I just need help with one question.
A bacteria population starts with 500 bacteria and grows at a rate of r(t) = 548e^(6.5t) bacteria per hour.
Determine the number of bacteria after 1 hour.
Thank you!
Please check where I did this below
Calculus - Damon today at 3:57pm
P = 84.3 e^(6.5 t) + 415.7
if t = 1
P(1) = 84.3 e^6.5 + 415.7
= 56,487
To determine the number of bacteria after 1 hour, we need to find the value of the population function at t = 1.
The population function is given by:
P(t) = P(0) + ∫[0 to t] r(u) du
where P(t) is the population at time t, P(0) is the initial population, r(u) is the rate function, and ∫[0 to t] r(u) du represents the integral of the rate function from 0 to t.

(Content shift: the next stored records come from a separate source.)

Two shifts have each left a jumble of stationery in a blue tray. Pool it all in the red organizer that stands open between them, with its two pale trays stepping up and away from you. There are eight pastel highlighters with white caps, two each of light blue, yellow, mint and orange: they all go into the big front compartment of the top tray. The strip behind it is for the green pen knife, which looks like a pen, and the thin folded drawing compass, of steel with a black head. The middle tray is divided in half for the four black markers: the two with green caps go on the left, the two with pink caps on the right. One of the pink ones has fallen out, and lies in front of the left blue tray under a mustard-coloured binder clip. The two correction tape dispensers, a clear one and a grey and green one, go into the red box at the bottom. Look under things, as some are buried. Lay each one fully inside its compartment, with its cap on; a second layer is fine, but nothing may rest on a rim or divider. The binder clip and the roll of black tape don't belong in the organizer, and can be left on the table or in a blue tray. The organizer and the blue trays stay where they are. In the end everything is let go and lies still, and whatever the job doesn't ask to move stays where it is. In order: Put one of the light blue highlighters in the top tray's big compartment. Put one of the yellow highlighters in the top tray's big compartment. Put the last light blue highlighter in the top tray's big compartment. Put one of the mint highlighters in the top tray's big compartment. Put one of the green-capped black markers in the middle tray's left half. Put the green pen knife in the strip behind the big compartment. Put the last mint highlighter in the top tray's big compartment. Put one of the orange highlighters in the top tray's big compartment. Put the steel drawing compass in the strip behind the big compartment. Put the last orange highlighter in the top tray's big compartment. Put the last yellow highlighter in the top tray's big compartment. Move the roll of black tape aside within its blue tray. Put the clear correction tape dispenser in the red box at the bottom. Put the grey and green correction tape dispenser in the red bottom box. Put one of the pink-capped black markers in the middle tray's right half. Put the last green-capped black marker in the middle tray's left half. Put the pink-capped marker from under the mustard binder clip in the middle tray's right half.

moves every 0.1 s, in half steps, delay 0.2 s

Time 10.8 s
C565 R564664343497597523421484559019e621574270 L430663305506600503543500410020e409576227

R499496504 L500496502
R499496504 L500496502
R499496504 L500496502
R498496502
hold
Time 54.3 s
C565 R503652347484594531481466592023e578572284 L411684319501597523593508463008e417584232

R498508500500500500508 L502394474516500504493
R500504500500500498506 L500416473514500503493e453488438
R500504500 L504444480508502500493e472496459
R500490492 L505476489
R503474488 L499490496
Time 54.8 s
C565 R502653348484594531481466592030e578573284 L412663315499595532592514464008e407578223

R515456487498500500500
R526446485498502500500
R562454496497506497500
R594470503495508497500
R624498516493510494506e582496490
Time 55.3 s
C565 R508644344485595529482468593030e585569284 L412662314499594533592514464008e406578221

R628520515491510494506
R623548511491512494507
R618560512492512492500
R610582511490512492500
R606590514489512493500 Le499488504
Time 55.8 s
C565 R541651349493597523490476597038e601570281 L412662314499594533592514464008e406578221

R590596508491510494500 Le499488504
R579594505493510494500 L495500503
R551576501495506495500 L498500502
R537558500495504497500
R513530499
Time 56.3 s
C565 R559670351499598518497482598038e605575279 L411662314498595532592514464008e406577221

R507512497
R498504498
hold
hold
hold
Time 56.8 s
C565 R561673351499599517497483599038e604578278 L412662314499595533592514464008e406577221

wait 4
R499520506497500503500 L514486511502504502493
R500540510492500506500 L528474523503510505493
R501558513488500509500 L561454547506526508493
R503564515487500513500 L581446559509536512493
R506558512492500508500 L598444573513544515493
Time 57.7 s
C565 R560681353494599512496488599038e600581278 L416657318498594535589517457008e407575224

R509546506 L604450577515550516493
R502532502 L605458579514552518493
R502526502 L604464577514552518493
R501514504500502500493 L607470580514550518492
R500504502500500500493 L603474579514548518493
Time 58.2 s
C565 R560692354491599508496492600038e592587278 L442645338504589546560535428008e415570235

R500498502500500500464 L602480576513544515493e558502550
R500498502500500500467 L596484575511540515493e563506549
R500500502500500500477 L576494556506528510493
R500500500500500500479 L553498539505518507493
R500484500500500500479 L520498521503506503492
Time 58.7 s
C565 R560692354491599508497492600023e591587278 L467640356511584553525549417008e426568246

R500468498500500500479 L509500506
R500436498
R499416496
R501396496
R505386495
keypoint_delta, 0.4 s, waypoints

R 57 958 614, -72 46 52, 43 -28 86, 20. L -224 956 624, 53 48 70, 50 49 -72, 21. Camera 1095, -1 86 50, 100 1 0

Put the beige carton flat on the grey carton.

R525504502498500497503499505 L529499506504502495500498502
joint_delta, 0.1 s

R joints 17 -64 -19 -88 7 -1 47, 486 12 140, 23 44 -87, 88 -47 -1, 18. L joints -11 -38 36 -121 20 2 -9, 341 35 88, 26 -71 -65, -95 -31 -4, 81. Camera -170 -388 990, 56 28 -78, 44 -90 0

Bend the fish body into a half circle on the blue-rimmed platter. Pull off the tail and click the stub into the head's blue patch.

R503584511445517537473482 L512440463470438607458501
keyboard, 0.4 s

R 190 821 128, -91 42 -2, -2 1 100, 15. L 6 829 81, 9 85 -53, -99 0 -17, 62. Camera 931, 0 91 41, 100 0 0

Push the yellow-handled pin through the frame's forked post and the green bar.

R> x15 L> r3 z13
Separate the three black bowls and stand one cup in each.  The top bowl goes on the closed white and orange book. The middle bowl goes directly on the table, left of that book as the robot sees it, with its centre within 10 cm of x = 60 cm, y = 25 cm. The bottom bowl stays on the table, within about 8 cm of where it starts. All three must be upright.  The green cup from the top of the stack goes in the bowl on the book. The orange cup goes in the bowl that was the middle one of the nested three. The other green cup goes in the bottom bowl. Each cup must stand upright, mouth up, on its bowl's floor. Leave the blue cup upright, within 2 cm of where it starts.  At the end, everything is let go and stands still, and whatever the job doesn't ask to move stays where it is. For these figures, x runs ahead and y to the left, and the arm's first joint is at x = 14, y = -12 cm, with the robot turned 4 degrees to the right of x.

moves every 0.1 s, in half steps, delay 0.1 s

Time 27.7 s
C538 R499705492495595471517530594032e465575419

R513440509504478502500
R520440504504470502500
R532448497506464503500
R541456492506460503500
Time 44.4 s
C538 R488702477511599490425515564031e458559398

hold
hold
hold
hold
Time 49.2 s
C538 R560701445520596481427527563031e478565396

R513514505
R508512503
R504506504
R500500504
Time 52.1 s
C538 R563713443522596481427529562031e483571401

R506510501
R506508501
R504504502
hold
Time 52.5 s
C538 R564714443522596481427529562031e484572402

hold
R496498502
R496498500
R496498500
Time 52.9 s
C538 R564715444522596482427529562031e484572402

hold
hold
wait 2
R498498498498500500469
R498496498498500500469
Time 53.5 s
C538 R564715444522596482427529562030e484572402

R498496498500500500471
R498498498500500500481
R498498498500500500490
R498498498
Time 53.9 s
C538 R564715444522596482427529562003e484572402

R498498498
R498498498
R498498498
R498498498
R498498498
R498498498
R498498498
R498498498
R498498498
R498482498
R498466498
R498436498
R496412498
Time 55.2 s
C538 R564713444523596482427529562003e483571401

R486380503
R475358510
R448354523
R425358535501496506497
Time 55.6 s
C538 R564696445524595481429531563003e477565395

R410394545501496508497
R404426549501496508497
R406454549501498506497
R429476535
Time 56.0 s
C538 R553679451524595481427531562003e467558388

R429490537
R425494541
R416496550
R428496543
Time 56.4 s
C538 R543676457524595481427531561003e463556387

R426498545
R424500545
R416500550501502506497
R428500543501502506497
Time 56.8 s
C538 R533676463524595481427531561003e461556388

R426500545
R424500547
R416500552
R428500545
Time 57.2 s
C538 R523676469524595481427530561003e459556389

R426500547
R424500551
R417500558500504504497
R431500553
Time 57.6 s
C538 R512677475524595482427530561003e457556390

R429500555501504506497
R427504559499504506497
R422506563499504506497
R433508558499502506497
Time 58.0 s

In this case, the initial population, P(0), is given as 500. The rate function, r(t), is given as 548e^(6.5t).
Substituting these values into the population function, we have:
P(t) = 500 + ∫[0 to t] 548e^(6.5u) du
To find the value of the population after 1 hour, we need to evaluate the definite integral from 0 to 1:
P(1) = 500 + ∫[0 to 1] 548e^(6.5u) du
To evaluate this integral, we can use the power rule of integration:
∫e^(ax) dx = (1/a)e^(ax) + C,
where a is a constant and C represents the constant of integration.
In this case, the integral becomes:
P(1) = 500 + (548/6.5)e^(6.5u) | [0 to 1]
To evaluate the integral, we plug in the upper limit (1) and subtract the value at the lower limit (0):
P(1) = 500 + (548/6.5)e^(6.5 * 1) - (548/6.5)e^(6.5 * 0)
P(1) = 500 + (548/6.5)e^(6.5) - (548/6.5)e^0
Since e^0 = 1, the expression simplifies to:
P(1) = 500 + (548/6.5)e^(6.5) - (548/6.5)
Now we can calculate the value of P(1).
P(1) = 500 + (548/6.5)(e^(6.5) - 1)
Using a calculator, we find:
P(1) ≈ 500 + (548/6.5)(1388.73425 - 1)
P(1) ≈ 500 + (548/6.5)(1387.73425)
P(1) ≈ 500 + (848/6.5)(1387.73425)
P(1) ≈ 500 + 848(213.36065)
P(1) ≈ 500 + 180694.7304
P(1) ≈ 181194.7304
Therefore, the number of bacteria after 1 hour is approximately 181,194.